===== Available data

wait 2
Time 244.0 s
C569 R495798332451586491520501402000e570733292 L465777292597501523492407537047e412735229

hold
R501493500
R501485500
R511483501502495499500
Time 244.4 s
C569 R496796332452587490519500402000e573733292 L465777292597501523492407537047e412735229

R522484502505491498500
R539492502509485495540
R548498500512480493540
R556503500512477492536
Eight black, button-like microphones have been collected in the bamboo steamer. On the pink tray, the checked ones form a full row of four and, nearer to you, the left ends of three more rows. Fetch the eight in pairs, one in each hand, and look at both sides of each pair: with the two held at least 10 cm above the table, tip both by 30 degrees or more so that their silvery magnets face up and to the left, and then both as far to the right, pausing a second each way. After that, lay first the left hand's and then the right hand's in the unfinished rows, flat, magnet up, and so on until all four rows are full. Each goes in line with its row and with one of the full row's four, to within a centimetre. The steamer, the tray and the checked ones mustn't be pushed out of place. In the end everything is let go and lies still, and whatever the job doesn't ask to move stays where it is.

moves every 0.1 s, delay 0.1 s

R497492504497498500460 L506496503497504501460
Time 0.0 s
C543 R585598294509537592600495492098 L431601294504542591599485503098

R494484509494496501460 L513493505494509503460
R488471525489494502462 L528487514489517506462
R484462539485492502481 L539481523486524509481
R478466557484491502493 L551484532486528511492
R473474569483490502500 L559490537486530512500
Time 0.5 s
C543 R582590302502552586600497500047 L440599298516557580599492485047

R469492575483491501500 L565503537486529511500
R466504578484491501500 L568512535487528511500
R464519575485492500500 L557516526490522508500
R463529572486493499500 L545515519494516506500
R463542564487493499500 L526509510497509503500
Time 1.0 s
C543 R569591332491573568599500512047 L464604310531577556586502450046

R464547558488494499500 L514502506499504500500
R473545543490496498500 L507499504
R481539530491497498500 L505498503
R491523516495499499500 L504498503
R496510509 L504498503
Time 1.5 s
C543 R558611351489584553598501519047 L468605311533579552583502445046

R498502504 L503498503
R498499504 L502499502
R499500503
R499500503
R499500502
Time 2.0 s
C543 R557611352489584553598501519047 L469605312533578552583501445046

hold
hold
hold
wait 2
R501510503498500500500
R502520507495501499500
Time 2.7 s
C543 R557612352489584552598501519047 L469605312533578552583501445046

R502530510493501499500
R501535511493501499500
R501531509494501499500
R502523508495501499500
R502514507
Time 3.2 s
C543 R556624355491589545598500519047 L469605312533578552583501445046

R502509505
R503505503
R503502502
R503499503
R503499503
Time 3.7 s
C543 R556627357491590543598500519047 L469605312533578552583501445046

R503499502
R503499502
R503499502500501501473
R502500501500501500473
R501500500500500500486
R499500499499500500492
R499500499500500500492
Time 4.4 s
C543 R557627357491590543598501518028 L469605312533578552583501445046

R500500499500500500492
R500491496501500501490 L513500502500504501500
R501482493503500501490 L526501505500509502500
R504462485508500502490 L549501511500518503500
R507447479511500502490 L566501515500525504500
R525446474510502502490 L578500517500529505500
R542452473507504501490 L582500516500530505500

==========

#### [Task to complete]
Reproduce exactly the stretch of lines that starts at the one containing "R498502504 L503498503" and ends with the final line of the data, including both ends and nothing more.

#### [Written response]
R498502504 L503498503
R498499504 L502499502
R499500503
R499500503
R499500502
Time 2.0 s
C543 R557611352489584553598501519047 L469605312533578552583501445046

hold
hold
hold
wait 2
R501510503498500500500
R502520507495501499500
Time 2.7 s
C543 R557612352489584552598501519047 L469605312533578552583501445046

R502530510493501499500
R501535511493501499500
R501531509494501499500
R502523508495501499500
R502514507
Time 3.2 s
C543 R556624355491589545598500519047 L469605312533578552583501445046

R502509505
R503505503
R503502502
R503499503
R503499503
Time 3.7 s
C543 R556627357491590543598500519047 L469605312533578552583501445046

R503499502
R503499502
R503499502500501501473
R502500501500501500473
R501500500500500500486
R499500499499500500492
R499500499500500500492
Time 4.4 s
C543 R557627357491590543598501518028 L469605312533578552583501445046

R500500499500500500492
R500491496501500501490 L513500502500504501500
R501482493503500501490 L526501505500509502500
R504462485508500502490 L549501511500518503500
R507447479511500502490 L566501515500525504500
R525446474510502502490 L578500517500529505500
R542452473507504501490 L582500516500530505500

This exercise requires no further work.